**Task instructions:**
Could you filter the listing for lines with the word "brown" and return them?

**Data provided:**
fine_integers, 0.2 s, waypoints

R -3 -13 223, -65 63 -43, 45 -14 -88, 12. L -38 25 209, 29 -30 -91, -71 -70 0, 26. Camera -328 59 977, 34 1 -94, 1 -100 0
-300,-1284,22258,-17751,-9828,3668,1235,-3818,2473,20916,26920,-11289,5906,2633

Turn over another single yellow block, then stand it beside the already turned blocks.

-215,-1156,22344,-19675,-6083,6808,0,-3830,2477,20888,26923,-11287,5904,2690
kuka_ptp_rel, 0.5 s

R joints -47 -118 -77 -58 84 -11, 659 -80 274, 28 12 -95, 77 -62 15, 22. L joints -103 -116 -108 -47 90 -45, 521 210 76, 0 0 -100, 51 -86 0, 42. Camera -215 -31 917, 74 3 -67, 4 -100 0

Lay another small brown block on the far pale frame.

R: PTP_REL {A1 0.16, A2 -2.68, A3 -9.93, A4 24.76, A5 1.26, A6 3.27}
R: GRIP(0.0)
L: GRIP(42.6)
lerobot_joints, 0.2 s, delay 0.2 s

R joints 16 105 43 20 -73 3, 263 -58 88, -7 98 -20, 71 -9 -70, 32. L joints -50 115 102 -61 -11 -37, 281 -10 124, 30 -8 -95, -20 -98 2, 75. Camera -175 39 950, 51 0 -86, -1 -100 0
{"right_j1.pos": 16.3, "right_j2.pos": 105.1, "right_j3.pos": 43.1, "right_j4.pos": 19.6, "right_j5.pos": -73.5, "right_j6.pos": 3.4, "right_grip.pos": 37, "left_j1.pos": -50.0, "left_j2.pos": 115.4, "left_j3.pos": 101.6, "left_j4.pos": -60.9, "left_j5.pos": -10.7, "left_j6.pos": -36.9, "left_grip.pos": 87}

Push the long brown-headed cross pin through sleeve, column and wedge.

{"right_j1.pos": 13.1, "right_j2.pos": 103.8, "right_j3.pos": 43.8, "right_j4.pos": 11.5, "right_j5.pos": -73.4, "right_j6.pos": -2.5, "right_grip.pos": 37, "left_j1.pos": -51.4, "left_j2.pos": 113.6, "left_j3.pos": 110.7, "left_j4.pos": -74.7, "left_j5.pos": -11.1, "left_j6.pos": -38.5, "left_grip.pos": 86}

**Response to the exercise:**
Lay another small brown block on the far pale frame.
Push the long brown-headed cross pin through sleeve, column and wedge.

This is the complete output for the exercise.